The most common variant of pulmonary alveolar proteinosis (PAP) is autoimmune PAP (aPAP), associated with circulating polyclonal autoantibodies directed against granulocyte–macrophage colony-stimulating factor (GM-CSF).

Currently, whole lung lavage (WLL) is considered to be the standard first-line treatment for PAP. There is clear need to assess the impacts of noninvasive nebulised GM-CSF in aPAP to enable exploration of the comparative effectiveness of invasive and noninvasive treatments in this disease.

This is the first systematic review and meta-analysis focused on evaluating the impact of noninvasive nebulised GM-CSF therapy treatment of aPAP.

Our data from 289 patients in a systematic review and 239 patients in a meta-analysis demonstrates significant improvements in clinical symptoms, dyspnoea scores, lung function, gas exchange and radiology indices after treatment with nebulised GM-CSF of varying duration. No serious adverse events were reported in the studies.

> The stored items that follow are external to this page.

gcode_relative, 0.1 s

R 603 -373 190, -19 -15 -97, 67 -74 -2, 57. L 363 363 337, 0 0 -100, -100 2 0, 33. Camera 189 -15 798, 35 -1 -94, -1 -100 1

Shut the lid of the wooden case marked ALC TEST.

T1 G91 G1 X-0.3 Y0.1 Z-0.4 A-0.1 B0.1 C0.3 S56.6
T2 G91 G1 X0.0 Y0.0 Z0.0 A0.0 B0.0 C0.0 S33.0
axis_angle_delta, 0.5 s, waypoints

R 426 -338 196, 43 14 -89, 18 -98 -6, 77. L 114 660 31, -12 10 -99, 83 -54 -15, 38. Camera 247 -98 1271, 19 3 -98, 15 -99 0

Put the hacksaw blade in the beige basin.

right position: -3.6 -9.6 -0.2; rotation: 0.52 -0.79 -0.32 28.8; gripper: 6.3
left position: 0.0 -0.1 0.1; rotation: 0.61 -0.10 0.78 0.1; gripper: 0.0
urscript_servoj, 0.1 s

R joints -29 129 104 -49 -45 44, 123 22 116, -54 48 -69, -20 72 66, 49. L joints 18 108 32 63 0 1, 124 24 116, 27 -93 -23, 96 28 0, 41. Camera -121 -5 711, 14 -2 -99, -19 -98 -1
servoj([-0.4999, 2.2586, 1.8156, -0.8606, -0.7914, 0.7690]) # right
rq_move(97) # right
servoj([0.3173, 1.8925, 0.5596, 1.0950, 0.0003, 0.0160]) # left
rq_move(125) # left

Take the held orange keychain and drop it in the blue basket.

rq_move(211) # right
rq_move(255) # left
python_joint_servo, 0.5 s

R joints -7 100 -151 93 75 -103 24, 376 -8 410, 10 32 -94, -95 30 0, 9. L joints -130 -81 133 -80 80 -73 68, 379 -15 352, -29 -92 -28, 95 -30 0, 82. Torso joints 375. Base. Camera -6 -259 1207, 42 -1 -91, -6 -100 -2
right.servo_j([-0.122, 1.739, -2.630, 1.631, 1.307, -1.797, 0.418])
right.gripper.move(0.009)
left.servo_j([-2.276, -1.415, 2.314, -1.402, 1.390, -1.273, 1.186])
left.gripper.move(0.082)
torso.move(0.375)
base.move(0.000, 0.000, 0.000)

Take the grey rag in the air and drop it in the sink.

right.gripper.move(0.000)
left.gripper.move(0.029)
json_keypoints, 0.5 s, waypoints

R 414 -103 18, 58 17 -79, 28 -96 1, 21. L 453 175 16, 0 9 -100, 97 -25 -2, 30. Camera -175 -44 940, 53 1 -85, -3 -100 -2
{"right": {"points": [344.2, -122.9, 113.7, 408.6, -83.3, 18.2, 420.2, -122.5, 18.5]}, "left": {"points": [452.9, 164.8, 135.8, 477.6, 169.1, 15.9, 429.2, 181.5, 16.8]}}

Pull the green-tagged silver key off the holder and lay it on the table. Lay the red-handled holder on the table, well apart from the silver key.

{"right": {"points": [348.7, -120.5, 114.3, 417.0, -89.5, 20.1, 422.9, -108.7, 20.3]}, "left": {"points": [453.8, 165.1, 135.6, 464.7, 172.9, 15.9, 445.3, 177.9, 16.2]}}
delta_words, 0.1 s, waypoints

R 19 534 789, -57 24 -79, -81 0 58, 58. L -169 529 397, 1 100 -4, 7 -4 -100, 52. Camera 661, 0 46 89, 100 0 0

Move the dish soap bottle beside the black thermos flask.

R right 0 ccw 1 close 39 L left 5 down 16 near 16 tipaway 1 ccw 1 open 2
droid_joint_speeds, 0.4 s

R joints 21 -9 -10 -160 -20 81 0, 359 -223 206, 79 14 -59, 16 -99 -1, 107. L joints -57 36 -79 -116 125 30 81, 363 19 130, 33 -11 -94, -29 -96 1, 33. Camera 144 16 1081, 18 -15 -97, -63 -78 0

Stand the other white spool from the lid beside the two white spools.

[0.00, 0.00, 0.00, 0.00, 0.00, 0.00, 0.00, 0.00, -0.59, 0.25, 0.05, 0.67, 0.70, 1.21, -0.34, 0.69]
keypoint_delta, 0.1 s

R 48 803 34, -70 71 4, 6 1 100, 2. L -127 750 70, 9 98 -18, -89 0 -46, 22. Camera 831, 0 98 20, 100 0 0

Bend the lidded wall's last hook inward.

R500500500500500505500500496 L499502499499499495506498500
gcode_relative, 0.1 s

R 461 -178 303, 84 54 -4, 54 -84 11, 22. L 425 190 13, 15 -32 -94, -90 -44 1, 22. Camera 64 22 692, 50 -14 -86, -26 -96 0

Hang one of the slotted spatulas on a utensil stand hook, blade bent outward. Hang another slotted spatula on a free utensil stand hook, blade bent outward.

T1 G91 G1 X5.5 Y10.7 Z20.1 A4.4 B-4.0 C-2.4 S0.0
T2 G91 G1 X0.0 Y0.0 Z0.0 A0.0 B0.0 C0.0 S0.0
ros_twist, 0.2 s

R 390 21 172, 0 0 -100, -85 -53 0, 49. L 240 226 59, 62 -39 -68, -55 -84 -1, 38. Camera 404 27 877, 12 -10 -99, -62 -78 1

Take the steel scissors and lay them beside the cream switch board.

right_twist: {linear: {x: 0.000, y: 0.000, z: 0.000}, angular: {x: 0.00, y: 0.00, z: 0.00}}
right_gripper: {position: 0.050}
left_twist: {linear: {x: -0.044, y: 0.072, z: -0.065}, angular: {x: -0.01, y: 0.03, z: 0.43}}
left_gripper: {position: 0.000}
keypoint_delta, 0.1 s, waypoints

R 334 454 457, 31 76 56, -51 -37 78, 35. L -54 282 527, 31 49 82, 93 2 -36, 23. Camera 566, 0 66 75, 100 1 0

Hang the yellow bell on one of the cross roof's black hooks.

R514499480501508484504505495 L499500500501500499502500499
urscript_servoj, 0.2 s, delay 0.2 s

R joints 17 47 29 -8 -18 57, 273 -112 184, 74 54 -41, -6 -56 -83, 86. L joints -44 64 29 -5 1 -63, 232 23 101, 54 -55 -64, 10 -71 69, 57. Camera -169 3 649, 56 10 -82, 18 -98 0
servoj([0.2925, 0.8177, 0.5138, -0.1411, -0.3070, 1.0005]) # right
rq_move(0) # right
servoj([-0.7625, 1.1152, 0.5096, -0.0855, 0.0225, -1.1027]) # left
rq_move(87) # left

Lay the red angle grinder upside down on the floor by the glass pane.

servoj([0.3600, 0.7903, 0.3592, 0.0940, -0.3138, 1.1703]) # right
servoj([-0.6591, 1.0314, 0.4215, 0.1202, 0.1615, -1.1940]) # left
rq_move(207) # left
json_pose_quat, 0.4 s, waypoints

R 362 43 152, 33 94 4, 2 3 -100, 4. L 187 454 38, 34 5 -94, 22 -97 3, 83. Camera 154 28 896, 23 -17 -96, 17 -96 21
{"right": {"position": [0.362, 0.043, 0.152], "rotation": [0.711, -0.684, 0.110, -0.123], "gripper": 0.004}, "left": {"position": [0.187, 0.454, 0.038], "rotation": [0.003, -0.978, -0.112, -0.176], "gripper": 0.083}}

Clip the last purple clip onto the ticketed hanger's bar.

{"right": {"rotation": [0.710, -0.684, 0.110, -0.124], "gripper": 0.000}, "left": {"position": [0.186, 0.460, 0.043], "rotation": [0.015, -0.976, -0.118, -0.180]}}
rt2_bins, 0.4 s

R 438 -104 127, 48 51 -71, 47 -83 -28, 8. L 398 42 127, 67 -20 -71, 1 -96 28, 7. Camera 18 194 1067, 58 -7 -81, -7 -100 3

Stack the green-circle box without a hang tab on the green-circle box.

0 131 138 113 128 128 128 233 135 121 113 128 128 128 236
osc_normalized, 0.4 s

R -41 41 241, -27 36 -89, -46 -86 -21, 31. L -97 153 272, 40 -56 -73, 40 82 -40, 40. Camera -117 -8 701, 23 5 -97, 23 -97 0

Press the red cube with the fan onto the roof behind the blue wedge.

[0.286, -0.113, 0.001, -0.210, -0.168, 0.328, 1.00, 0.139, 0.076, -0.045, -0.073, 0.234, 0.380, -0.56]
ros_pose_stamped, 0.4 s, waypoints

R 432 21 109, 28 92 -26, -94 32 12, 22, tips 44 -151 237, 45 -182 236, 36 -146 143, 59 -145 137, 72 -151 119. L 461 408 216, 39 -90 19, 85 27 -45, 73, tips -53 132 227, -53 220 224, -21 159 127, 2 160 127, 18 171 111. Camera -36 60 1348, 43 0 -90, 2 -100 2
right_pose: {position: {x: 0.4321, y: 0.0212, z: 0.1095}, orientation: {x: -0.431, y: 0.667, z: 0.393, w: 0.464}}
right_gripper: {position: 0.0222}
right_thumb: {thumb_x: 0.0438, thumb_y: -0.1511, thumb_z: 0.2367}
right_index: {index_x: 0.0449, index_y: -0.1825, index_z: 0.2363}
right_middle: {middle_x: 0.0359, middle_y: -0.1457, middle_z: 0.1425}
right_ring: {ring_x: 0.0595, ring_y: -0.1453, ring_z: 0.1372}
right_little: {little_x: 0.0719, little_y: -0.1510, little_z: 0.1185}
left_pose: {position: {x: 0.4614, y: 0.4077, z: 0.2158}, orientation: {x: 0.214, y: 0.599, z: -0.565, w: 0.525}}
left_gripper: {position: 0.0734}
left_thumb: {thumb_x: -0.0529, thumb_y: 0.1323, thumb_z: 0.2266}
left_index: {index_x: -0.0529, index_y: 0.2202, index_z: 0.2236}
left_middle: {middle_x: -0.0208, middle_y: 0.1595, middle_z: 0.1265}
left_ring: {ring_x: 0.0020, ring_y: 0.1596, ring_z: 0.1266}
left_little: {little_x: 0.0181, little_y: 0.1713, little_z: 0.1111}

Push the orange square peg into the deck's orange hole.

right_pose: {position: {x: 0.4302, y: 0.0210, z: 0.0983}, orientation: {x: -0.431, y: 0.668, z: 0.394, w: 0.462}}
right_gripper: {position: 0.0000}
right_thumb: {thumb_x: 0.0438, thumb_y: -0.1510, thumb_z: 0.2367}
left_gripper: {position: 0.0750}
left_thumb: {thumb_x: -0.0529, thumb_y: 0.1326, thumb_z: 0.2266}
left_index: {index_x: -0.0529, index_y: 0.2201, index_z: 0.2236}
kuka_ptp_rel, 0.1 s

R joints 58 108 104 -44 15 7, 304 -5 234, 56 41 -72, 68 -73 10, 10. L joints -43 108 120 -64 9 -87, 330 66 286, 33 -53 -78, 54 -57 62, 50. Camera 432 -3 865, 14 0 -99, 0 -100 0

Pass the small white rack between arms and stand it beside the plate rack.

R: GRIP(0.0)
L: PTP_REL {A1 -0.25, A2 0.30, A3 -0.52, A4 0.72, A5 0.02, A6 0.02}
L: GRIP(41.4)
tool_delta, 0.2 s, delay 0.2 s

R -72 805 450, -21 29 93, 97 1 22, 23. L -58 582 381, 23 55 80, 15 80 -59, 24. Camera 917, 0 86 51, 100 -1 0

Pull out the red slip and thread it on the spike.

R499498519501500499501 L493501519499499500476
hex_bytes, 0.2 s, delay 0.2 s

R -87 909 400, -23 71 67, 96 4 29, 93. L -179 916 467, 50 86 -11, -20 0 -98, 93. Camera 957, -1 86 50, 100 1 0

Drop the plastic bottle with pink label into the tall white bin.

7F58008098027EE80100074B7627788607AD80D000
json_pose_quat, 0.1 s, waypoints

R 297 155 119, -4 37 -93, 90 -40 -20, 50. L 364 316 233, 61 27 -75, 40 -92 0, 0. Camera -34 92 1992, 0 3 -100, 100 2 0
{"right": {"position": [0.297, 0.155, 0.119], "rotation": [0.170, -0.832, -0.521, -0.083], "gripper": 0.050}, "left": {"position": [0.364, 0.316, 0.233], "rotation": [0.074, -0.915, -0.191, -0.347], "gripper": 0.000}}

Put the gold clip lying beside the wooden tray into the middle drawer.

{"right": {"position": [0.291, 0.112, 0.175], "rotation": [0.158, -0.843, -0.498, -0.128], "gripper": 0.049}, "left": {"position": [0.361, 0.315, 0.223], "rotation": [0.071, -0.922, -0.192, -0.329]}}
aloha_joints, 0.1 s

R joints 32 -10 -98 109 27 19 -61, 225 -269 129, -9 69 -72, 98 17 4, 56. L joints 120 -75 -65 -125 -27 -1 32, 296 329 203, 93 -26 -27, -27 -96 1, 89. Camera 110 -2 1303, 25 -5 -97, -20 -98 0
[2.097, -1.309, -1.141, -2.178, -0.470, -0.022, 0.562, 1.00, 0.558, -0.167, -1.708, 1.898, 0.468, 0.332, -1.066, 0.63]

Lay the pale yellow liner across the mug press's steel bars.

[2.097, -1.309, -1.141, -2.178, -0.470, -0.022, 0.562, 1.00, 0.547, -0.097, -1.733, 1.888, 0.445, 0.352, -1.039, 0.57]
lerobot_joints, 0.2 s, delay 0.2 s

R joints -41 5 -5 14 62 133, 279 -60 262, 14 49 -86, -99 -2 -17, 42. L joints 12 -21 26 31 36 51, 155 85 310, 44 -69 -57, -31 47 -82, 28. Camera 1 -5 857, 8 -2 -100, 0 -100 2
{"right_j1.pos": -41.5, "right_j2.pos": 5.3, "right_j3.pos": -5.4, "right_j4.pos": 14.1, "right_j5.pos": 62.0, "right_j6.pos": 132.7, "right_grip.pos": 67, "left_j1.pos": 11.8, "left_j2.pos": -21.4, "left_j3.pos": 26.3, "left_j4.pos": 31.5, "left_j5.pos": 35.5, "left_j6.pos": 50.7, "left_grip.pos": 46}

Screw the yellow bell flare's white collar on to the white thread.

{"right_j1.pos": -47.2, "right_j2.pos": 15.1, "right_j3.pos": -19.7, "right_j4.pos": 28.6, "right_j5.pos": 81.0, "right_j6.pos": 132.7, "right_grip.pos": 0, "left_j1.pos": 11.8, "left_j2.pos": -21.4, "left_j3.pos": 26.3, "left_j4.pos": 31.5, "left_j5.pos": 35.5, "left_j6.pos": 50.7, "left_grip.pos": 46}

Questions for future research

WLL has been suggested to be the treatment of choice in aPAP and yet no head-to-head evidence of comparative effectiveness is available to confirm this recommendation. Patient-centred care encourages patient choice, which is likely to be impacted by treatment invasiveness, duration, side--effects and effectiveness. Future studies need to define the indication, patient choice and timing of therapy with a focus on respiratory and quality of life outcomes with standardisation of treatment protocols to enable comparison between groups.